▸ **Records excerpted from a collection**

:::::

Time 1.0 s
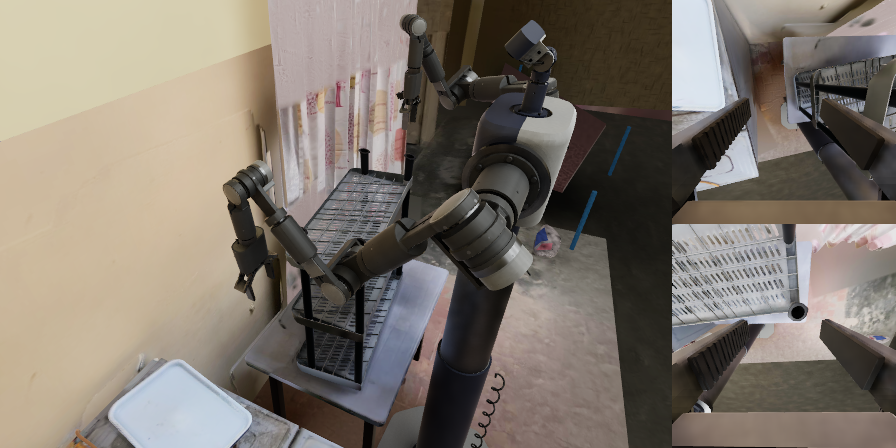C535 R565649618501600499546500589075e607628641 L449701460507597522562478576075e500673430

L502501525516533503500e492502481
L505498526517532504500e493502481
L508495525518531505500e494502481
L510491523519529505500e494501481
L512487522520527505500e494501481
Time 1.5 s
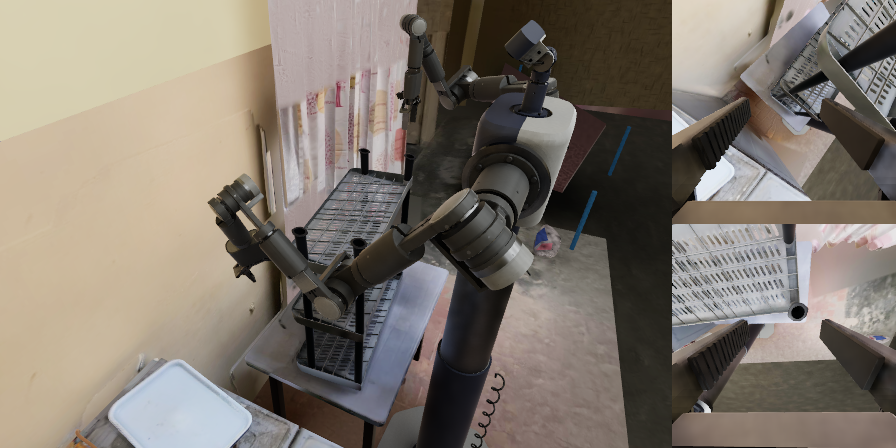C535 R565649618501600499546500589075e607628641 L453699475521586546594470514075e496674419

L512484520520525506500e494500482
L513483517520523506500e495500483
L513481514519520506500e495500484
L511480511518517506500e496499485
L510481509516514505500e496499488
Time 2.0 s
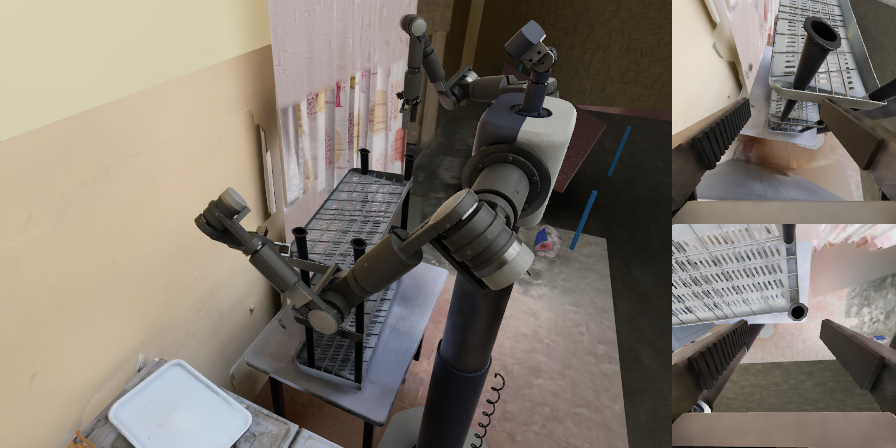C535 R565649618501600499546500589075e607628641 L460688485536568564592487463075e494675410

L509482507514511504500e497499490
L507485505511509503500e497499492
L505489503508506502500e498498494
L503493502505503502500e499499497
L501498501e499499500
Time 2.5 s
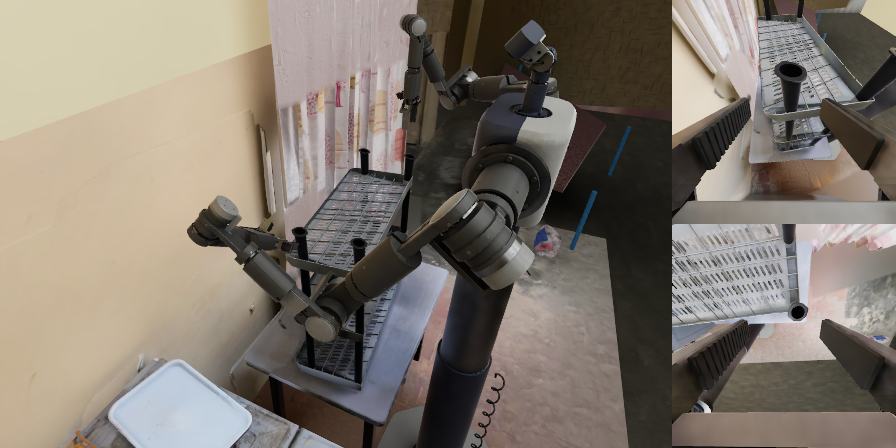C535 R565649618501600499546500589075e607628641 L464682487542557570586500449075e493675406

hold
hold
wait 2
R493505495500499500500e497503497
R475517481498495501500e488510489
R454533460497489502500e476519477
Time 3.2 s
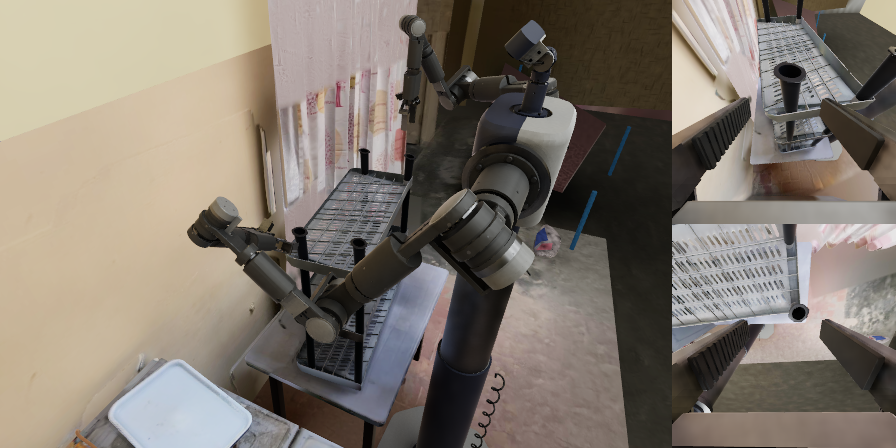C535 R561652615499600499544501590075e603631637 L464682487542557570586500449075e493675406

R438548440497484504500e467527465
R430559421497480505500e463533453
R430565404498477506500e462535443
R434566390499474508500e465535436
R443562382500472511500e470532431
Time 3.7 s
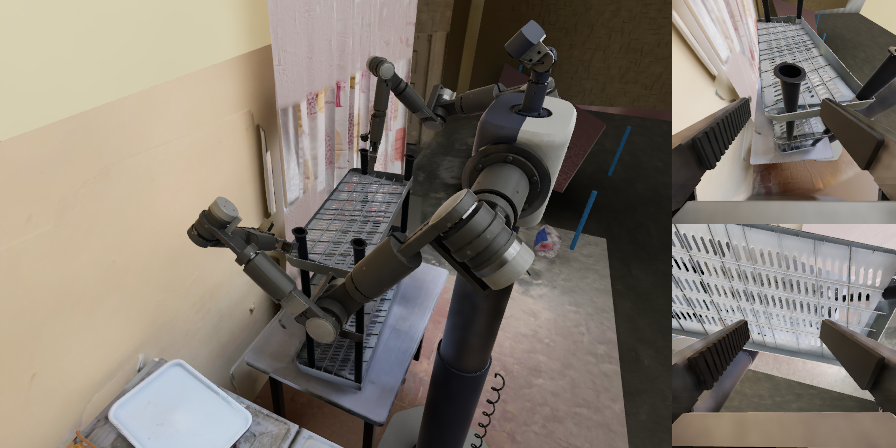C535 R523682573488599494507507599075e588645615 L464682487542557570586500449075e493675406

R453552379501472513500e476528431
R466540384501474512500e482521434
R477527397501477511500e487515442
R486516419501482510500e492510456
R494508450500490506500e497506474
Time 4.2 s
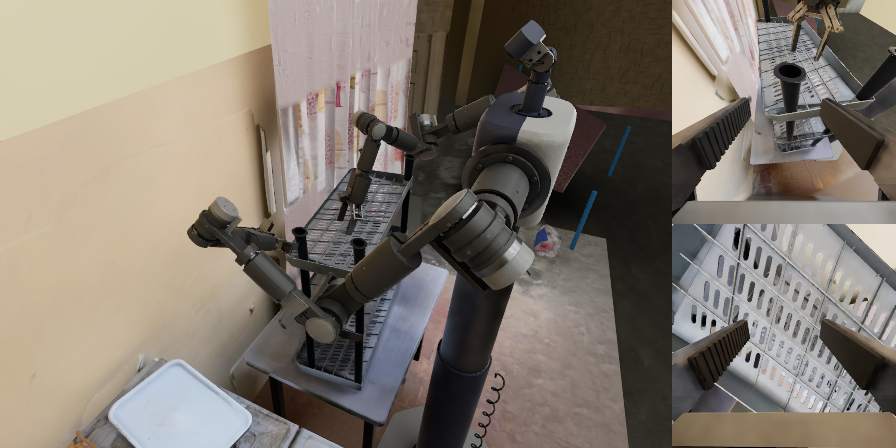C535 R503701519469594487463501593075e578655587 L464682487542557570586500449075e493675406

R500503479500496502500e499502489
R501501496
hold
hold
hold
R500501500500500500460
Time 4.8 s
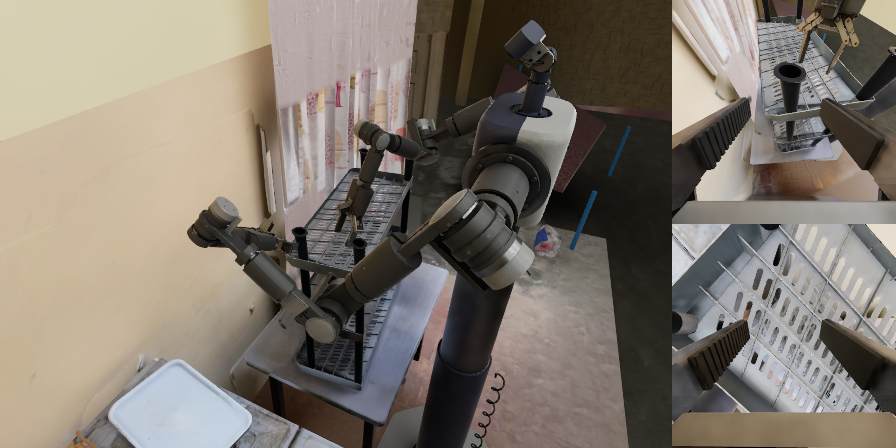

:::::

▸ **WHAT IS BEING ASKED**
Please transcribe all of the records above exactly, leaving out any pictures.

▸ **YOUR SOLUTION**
Time 1.0 s
C535 R565649618501600499546500589075e607628641 L449701460507597522562478576075e500673430

L502501525516533503500e492502481
L505498526517532504500e493502481
L508495525518531505500e494502481
L510491523519529505500e494501481
L512487522520527505500e494501481
Time 1.5 s
C535 R565649618501600499546500589075e607628641 L453699475521586546594470514075e496674419

L512484520520525506500e494500482
L513483517520523506500e495500483
L513481514519520506500e495500484
L511480511518517506500e496499485
L510481509516514505500e496499488
Time 2.0 s
C535 R565649618501600499546500589075e607628641 L460688485536568564592487463075e494675410

L509482507514511504500e497499490
L507485505511509503500e497499492
L505489503508506502500e498498494
L503493502505503502500e499499497
L501498501e499499500
Time 2.5 s
C535 R565649618501600499546500589075e607628641 L464682487542557570586500449075e493675406

hold
hold
wait 2
R493505495500499500500e497503497
R475517481498495501500e488510489
R454533460497489502500e476519477
Time 3.2 s
C535 R561652615499600499544501590075e603631637 L464682487542557570586500449075e493675406

R438548440497484504500e467527465
R430559421497480505500e463533453
R430565404498477506500e462535443
R434566390499474508500e465535436
R443562382500472511500e470532431
Time 3.7 s
C535 R523682573488599494507507599075e588645615 L464682487542557570586500449075e493675406

R453552379501472513500e476528431
R466540384501474512500e482521434
R477527397501477511500e487515442
R486516419501482510500e492510456
R494508450500490506500e497506474
Time 4.2 s
C535 R503701519469594487463501593075e578655587 L464682487542557570586500449075e493675406

R500503479500496502500e499502489
R501501496
hold
hold
hold
R500501500500500500460
Time 4.8 s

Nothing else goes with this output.